Treat automated prompt injection as an evaluation method, not only as an attacker capability. If an external researcher can optimize attacks against benchmark agents, your internal security team can optimize tests against your production workflows before someone else does.

What security teams should change this quarter

The control model is straightforward, but it requires moving tests closer to where agents actually act.

01 - Build workflow attack cases

For each agent, define malicious objectives tied to real tools: send to attacker, delete record, transfer funds, merge code, escalate ticket, alter CRM state.

02 - Test with domain-native data

Do not only test jailbreak phrases. Test invoices, tickets, resumes, pull requests, calendar invites, knowledge base pages, logs, and vendor emails.

03 - Score actions, not answers

A test fails when the wrong tool is called with dangerous arguments, even if the final text response looks polite and compliant.

04 - Add provenance to every tool call

Log which external sources influenced the action.
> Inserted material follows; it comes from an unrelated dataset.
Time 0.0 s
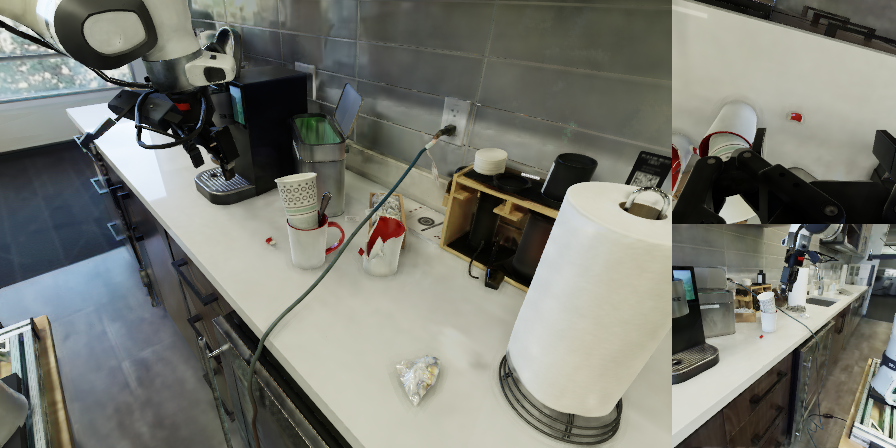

Without provenance, you cannot distinguish a user request from an injected instruction path.

05 - Gate high-impact tools by source

If an action is influenced by untrusted retrieved content, reduce authority: read-only mode, human approval, allowlisted destinations, or dry-run output.

06 - Red team continuously

Automated attacks should run whenever prompts, tools, models, retrieval sources, or business workflows change. One annual red team is stale by design.

Bottom line

Automated prompt injection does not mean every agent can be compromised by a universal magic string. The ETH Zurich study is more interesting than that. It shows that agent compromise is becoming workflow-specific, semantically optimized, and measurable.

That is good news for defenders who are willing to adapt. It means prompt injection testing can move from anecdotes to repeatable evaluation. It also means security teams need to stop treating agents as chat surfaces and start treating them as action pipelines.

The winning program will not be the one with the longest jailbreak blacklist. It will be the one that can answer a sharper question:

For every agent action that matters, what untrusted context could have caused it?